Good Life Performance By Alex Smock

The Spatial Experience: As I entered the theatre, I was seated four rows from the front, central to the stage. As I entered the auditorium, I felt enthusiastic, as I had recently been told by friends who attended the previous night that the play was a true delight. It was a great seat other than when the cast used the platform beside and to the back of me. Otherwise, I feel that my seat location enhanced my experience. As the lights dimmed and the audience hushed one and other, my heart fluttered. We waited a whole 15 minutes before the play began, probably enhancing my excitement. The small infrequently visited location made it a unique experience. I believe that a place does not necessarily play a huge role in the Good Life as long as you are able to satisfy your designated values such as safety and hygiene.
The Social Experience: My suite mate and I met up with a friend of hers for the performance. We all grabbed a late lunch and walked over to the theatre together. We were able to reflect our experience and interpretations of the play and its characters in intermission and afterwards. Shared experiences is what I value the most in my form of the Good Life. I believe that experiences that you can share with others allow for a special bond to form. That is why having things in common is so important when building strong relationship foundations.

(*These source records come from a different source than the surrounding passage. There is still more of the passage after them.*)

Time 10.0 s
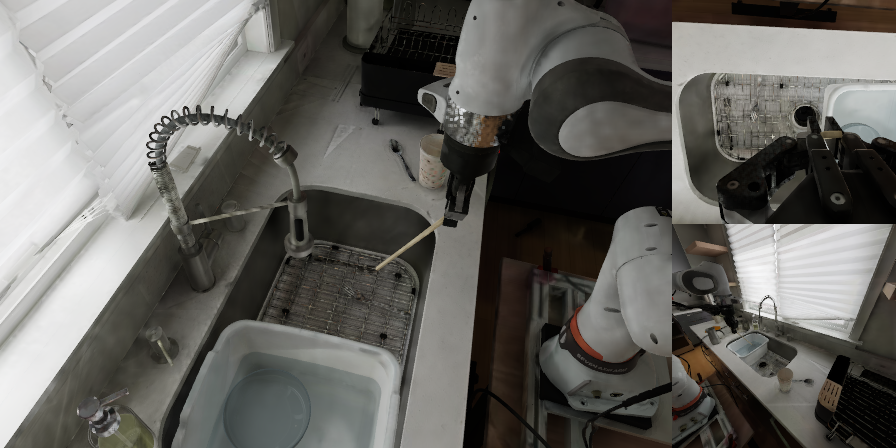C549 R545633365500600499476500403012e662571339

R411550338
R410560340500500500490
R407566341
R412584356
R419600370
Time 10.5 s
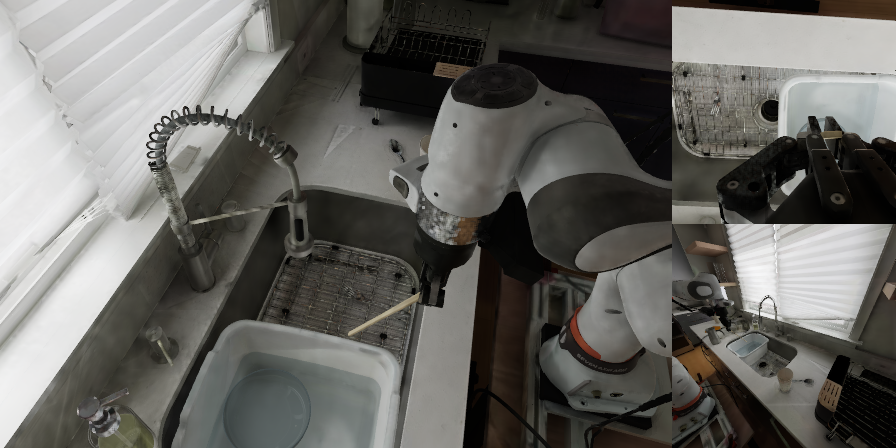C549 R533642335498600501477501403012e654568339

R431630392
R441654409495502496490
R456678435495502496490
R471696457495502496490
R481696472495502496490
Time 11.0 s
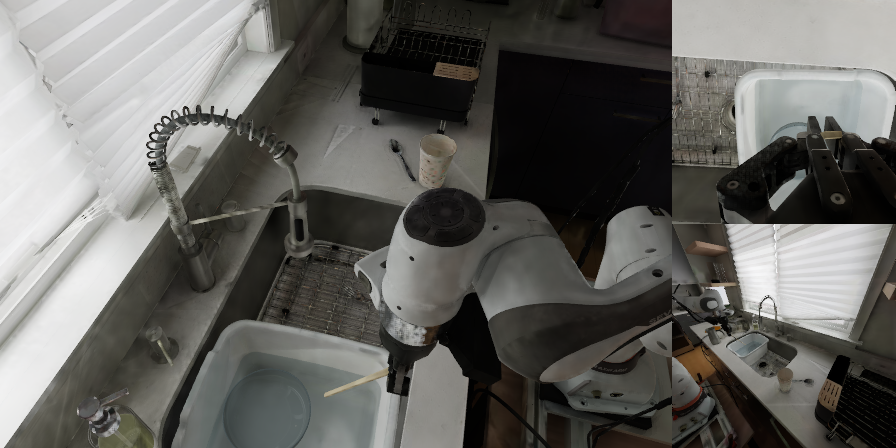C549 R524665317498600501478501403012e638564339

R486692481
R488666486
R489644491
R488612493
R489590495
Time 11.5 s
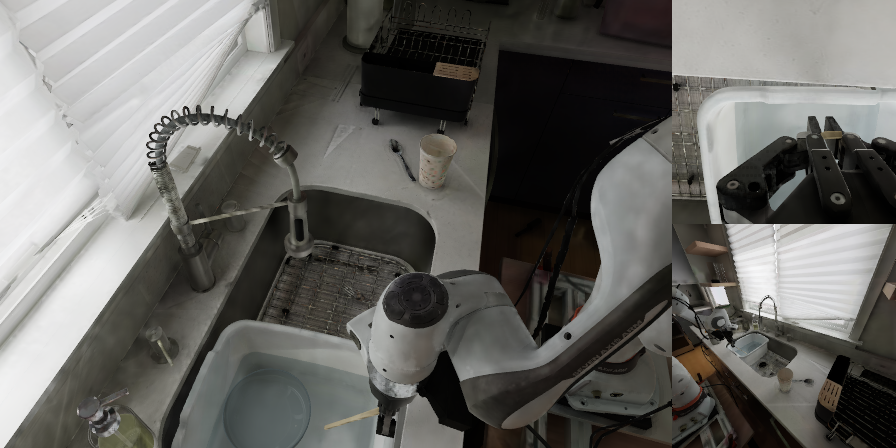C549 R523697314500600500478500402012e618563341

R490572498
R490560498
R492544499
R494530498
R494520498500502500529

The Cultural and Intellectual Experience: This performance shed some light on my understanding of the arts in society. Even going to the play forced me out of my comfort zone. The play made several societal critiques for the time it was placed in such as child labor, Church scandals, poverty, and many others. The central issue of the performance was choosing between doing the right and easy thing. Before I attended the performance, I only knew the setting. Afterwards, I reflected upon the issues of the play in a depth that I never have considered before. The performance made me think about the value of the arts and reminded me how there will always be high temptation and pressure to take the easy way; this play has encouraged me to make choices based on what is right. The subject matter reminded me of some familial tensions that need to be mended because it is the right thing instead of taking the easy route and waiting for an apology.
The Emotional Experience: In "The Divine: A Play for Sarah Bernhardt", katharsis is offered to several characters in several moments. Some take control of those opportunities to do the right thing, while others decide to continue on the easier path. Even though Talbot takes part in katharsis, Meyer finishes his process for him. Some of the acts of "coming clean" come too late; this was seen with Leo's death. This play also allows its viewers to go through the process of katharsis as it calls upon them to question their ethical dilemmas.